O@0kdd<C-v><C-a>Y<C-v><C-x>gg@a<Esc>"add<C-a>Y<C-x>@a


<C-?> corresponds to Control + ?, and <Esc> to Escape obviously. Each of these count for 1 byte (see meta).

## Input

The input file should contain 1 integer per line + 1 blank line at the end, example :

1
2
3
4
5
⁣


We can see each line of the input file as an array element, such as 1 :: 2 :: 3 :: 4 :: 5 :: [], like in some languages (caml for example).

## Launch

You can start vi with the following command, and type the solution stroke by stroke :

vi -u NONE input


You can also use this one-liner :

vi -u NONE -c ':exec "norm O@0kdd\<C-v>\<C-a>Y\<C-v>\<C-x>gg@a\<Esc>\"add\<C-a>Y\<C-x>@a"' -c ":w output" -c ':q' input


This should produce a file output with the correct result from an input file input.

## Explanations

To introduce the solution, I will first present a 19-bytes solution working only for arrays without 0. This solution uses a recursive macro, used with little modification in the final solution :

Yqa@0ddYgg@aquggY@a


### Explanation of a partial solution

Y                       # yank first line (first integer + line break) to "0 register
qa                     # start recording a macro ("a register)
@0                   # jump n lines, where n is the content of the "0 register
dd                 # delete the current line (n+1th line)
Y                # yank current line (integer after the previously deleted line)
gg              # go back to the first line
@a            # recurse on macro "a"
q           # finish recording the macro
u          # cancel modifications done by the execution of the macro
gg        # go back to the first line
Y@a     # apply the recorded macro with first parameter equal to the first integer


The trick here is to use the "0 register to store the current integer (and the line break, very important). Therefore, the command @0 allows to jump n lines (call n the value of "0). If the jump exceeds the number of lines in the file, the macro will fail, so the program will stop (outside of the array bounds, as required).

But this solution does not work if the input contains 0. Indeed, if "0 register value equals 0, then @0 will jump one line (due to the line break), not 0 as we liked.
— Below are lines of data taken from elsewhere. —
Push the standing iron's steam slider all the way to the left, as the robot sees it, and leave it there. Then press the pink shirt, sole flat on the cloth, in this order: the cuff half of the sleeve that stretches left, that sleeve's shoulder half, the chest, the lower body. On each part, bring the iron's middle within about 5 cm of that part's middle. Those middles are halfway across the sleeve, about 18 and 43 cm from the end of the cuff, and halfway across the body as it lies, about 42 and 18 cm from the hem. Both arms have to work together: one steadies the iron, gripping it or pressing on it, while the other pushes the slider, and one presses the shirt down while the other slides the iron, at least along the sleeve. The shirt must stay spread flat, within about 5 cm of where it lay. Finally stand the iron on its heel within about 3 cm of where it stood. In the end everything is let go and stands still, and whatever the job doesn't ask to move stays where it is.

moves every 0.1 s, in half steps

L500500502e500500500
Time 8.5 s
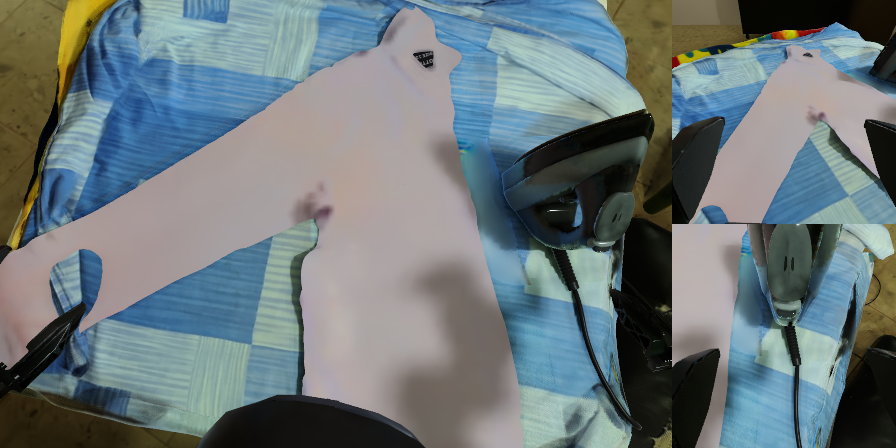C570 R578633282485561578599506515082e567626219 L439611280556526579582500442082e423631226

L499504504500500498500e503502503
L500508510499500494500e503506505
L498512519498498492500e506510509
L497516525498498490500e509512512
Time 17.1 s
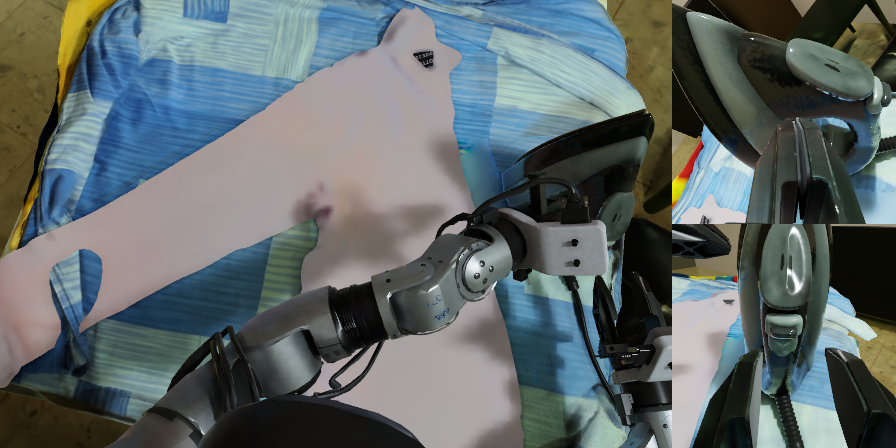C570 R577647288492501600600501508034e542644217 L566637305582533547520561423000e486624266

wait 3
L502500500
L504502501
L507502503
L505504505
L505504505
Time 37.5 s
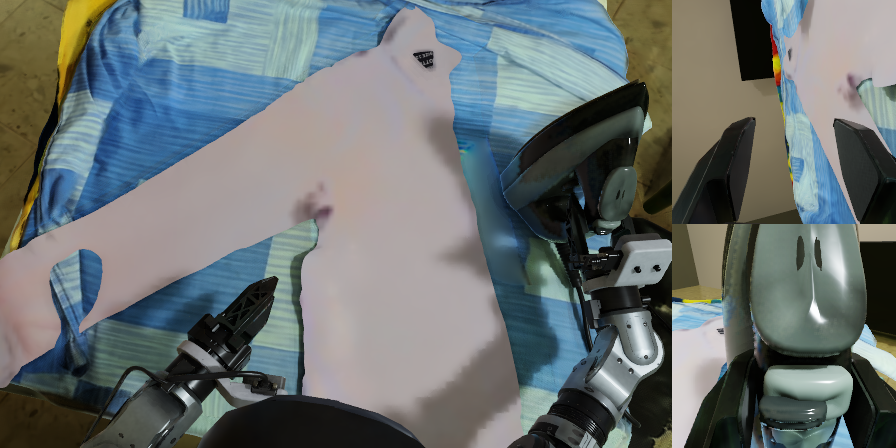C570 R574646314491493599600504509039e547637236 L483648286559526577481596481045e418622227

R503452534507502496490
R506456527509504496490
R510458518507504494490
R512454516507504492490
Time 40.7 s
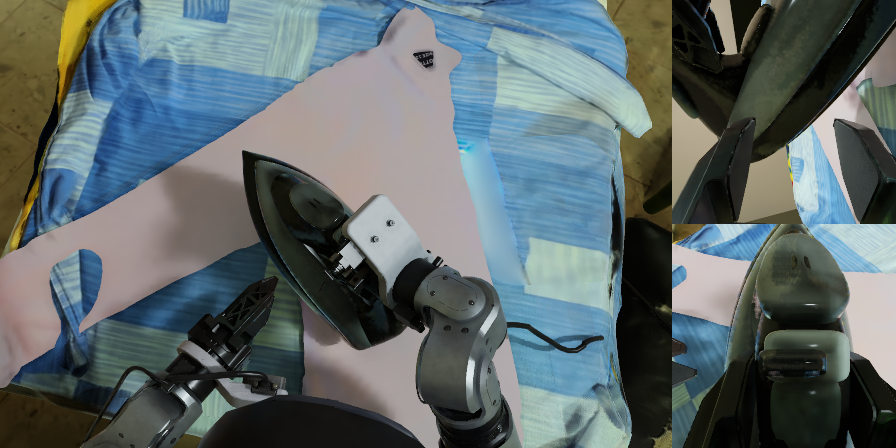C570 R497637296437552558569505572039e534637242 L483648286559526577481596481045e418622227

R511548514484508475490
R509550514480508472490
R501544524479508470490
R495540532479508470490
So the next command (dd) won't delete the 0th integer, but the 1st (not correct).

A valid solution to handle the 0 is to always increment the integer before yanking it, and decrement it just after. Thus, the @0 command will jump n+1 lines (n is the current integer that have been incremented). A k command is then necessary to go to line n (previous line). Using this trick, a blank line is needed at the end of the input file, to avoid jumping outside of the array (thus, terminating the program), since we now always jump n+1 lines, before jumping to the previous line.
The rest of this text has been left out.